Тут, казалось бы, и делу конец! Но Хрущев все же просчитался. То, что он сам так спекулятивно начал на XX съезде партии в своем докладе о культе личности, ему затоптать не удалось. Он, конечно, войдет в историю именно в связи с этим докладом. И не менее прочно задержится он на скрижалях истории потому, что при нем жили и творили Пастернак и Солженицын. Первого он, можно сказать, затравил, а второму, как это ни странно, открыл дорогу. Им при этом руководили, думается, два его определяющих качества: врожденная взбалмошность и хитрый мужицкий расчет. В Пастернаке он справедливо увидел (из-за «Доктора Живаго») ниспровергателя основ советского строя, потому и затоптал его. А вот с Солженицыным просчитался. Увидел поначалу в нем даже своего союзника, помощника. Прогремевшая в 1962 году у нас и на весь мир повесть «Один день Ивана Денисовича» была разрешена у нас к публикации только с личного указания Хрущева, который увидел в ней как бы иллюстрацию к своему докладу на XX съезде партии. Тогда он еще нуждался в такого рода неожиданной поддержке со стороны, поскольку у сохранившихся вокруг него во множестве партийных сталинистов росло желание разделаться со своим слишком, с их точки зрения, ретивым лидером. Конечно же, ознакомившись с произведением Солженицына об одном дне в одном конкретном лагере, причем герой писателя, несмотря ни на что, фигура жизнеутверждающая, Хрущев никак не ожидал, что автор «Одного дня Ивана Денисовича» вобьет осиновый кол в могилу большевистского режима. Уж «Архипелаг ГУЛАГ» он в печать не пропустил бы…

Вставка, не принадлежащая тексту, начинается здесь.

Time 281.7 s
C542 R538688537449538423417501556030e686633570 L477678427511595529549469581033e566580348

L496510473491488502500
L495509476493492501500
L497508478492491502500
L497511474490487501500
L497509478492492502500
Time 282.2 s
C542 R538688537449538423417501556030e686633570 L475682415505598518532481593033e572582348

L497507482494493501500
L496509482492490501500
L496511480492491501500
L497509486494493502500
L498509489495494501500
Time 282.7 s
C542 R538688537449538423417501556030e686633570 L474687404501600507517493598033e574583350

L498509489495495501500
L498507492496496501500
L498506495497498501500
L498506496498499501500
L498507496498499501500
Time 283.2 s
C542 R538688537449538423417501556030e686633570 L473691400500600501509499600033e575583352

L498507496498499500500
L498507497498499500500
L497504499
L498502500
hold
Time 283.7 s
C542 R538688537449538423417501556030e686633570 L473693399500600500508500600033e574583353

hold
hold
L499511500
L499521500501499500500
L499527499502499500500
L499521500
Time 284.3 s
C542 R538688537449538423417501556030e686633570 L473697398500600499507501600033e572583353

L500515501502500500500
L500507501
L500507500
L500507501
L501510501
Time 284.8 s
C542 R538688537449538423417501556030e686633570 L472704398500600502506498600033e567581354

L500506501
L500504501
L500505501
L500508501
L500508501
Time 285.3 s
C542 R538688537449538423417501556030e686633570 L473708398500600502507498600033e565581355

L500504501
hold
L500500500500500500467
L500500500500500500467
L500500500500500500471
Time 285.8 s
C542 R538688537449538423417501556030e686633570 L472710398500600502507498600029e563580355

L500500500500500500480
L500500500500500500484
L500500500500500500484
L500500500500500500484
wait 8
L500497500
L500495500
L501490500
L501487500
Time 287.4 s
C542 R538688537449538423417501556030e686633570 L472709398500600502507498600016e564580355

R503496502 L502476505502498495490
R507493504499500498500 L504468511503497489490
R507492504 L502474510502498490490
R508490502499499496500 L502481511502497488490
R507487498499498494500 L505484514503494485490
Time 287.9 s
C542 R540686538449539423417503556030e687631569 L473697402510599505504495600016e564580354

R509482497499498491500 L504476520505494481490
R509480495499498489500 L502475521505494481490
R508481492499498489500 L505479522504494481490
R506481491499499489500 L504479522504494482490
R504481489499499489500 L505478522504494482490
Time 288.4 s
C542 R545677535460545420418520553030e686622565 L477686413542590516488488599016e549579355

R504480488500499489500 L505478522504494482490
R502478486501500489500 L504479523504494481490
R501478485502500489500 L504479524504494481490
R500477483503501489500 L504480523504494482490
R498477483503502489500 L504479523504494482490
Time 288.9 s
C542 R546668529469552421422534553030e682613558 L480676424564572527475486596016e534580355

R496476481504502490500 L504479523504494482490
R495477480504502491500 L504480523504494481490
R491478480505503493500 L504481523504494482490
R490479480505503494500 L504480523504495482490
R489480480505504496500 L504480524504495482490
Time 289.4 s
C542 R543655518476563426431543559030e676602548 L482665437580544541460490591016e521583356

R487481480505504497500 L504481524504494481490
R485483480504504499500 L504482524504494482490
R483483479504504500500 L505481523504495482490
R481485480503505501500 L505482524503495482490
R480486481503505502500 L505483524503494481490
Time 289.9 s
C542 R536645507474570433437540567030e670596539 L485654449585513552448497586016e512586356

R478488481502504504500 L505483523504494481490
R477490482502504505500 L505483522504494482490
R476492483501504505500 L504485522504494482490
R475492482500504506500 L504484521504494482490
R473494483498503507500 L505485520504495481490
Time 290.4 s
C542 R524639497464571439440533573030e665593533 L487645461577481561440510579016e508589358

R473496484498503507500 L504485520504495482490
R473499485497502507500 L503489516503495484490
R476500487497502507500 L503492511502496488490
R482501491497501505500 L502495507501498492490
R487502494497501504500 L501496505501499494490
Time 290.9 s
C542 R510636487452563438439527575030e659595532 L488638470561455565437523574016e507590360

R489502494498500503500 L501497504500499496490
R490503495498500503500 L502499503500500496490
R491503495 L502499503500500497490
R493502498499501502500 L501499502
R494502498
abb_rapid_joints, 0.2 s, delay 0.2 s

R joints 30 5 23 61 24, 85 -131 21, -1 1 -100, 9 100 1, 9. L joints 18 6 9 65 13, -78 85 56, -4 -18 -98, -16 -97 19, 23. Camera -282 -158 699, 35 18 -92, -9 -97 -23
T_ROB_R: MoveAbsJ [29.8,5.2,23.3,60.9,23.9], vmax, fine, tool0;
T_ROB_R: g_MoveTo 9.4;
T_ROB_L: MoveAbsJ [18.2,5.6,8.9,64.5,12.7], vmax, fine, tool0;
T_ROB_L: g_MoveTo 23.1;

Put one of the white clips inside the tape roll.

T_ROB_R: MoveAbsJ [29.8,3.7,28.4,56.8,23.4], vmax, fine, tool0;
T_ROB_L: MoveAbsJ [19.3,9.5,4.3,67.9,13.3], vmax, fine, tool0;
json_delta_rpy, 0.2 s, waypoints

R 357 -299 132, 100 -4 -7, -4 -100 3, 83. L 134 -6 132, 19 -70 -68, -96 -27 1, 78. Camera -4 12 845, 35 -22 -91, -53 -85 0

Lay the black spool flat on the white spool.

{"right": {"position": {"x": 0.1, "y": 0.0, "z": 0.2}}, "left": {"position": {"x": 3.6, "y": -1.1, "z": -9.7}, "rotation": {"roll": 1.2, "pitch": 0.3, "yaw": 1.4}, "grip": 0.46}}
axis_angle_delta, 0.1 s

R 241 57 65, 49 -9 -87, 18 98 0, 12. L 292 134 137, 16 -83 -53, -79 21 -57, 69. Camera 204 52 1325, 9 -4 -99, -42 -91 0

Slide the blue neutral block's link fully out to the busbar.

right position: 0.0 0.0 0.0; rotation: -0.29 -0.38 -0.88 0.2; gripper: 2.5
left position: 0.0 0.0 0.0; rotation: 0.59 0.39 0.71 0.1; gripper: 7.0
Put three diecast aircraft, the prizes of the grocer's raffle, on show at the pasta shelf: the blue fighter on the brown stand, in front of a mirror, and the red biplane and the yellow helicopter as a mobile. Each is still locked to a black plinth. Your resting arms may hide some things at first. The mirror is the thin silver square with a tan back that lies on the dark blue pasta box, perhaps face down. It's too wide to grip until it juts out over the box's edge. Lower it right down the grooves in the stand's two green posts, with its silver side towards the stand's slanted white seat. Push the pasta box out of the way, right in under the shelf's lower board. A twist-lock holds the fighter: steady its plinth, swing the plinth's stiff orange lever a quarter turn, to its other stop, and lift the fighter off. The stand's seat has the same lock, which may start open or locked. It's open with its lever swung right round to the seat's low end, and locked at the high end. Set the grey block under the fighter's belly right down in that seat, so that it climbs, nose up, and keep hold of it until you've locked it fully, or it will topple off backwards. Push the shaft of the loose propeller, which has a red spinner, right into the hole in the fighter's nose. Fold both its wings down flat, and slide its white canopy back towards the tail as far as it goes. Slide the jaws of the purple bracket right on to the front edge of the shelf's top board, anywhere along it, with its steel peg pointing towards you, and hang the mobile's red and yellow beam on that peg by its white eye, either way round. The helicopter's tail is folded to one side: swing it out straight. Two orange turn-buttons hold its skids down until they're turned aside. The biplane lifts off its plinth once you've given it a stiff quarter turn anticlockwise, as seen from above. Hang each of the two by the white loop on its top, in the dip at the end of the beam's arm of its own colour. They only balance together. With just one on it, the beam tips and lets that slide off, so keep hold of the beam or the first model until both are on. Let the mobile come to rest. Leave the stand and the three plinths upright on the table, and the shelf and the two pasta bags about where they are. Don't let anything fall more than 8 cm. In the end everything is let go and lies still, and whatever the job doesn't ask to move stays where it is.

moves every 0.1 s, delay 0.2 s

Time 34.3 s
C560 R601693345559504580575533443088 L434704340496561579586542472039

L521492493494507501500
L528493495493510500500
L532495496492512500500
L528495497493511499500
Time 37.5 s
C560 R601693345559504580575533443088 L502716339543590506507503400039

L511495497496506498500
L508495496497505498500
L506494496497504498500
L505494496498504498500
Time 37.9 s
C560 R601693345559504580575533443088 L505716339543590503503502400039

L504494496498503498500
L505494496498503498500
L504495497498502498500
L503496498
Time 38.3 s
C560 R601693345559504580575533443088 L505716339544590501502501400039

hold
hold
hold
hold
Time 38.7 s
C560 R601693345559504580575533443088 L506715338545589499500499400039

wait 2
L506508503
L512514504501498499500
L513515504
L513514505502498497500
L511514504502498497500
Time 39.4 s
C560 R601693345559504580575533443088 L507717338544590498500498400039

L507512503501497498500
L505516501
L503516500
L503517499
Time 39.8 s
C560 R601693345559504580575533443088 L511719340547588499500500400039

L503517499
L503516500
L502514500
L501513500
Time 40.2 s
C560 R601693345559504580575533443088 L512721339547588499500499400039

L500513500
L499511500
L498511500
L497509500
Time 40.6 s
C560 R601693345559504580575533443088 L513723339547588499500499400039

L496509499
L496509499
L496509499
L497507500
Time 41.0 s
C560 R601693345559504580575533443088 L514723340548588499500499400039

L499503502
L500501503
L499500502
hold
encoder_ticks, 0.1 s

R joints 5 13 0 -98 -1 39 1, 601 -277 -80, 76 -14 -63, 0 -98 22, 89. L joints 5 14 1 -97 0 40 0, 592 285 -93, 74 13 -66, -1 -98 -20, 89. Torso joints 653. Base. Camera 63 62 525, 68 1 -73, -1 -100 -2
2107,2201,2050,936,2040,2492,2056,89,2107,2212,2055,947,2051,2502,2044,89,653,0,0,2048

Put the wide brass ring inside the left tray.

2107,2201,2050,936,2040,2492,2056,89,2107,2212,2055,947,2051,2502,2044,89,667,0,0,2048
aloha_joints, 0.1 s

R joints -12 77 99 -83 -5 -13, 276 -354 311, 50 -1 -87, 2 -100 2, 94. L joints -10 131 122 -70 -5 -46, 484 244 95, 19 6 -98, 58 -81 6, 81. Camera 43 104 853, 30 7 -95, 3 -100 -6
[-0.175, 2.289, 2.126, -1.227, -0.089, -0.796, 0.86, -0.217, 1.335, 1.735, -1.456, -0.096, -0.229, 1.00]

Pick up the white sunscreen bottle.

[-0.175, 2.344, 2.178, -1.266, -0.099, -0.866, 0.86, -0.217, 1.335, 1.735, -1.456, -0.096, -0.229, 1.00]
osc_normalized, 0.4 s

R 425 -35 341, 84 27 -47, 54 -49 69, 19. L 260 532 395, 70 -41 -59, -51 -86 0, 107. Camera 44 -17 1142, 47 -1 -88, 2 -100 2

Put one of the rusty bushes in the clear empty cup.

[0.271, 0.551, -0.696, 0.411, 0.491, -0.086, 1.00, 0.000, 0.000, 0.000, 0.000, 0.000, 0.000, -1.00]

Под напором «Архипелага» пошатнулись главные опоры советского строя: ложь, террор и страх. Хрущева тогда уже сменил Брежнев, и все усилия его режима были направлены на то, чтобы хоть как-то удержать в руках власть. Если при Хрущеве родился термин «оттепель», то время, наступившее после него, назвали застоем, растянувшимся на 18 долгих лет.
И лжи стало еще больше, чем при Хрущеве.
При Брежневе страна медленно, но верно возвращалась к привычному тоталитаризму, административно-командной системе сталинского образца. Этот процесс, естественно, не мог не сопровождаться подавлением личности и инициативы во всех сферах жизни и вызвал новый прилив политической демагогии и словоблудия. Все это, в свою очередь, порождало пессимизм и неверие в обществе, дальнейшее падение нравов, выливавшееся прежде всего в коррупцию и повсеместное воровство. «Спеши жить! После нас хоть потоп!» – этот лозунг можно смело начертать на скрижалях той эпохи.
Насквозь прогнившую систему доконала наша агрессия в Афганистане, растянувшаяся на десять лет. Доведенная большевиками до ручки страна этого испытания не выдержала и вскоре после бесславного завершения той войны развалилась. А сталинизм, главный вредоносный вирус, пережил и эту трагедию, по-прежнему продолжая паразитировать в одряхлевшем организме огромного государства. Как известно, основным губительным качеством этого вируса является борьба за власть во что бы то ни стало, несмотря ни на что; без этой борьбы, вне ее, он существовать не может. Если бы не это хроническое заболевание советской системы, даже в тех условиях можно было бы сохранить Россию примерно в тех очертаниях, в каких она традиционно и существовала (наверное, только без Прибалтики).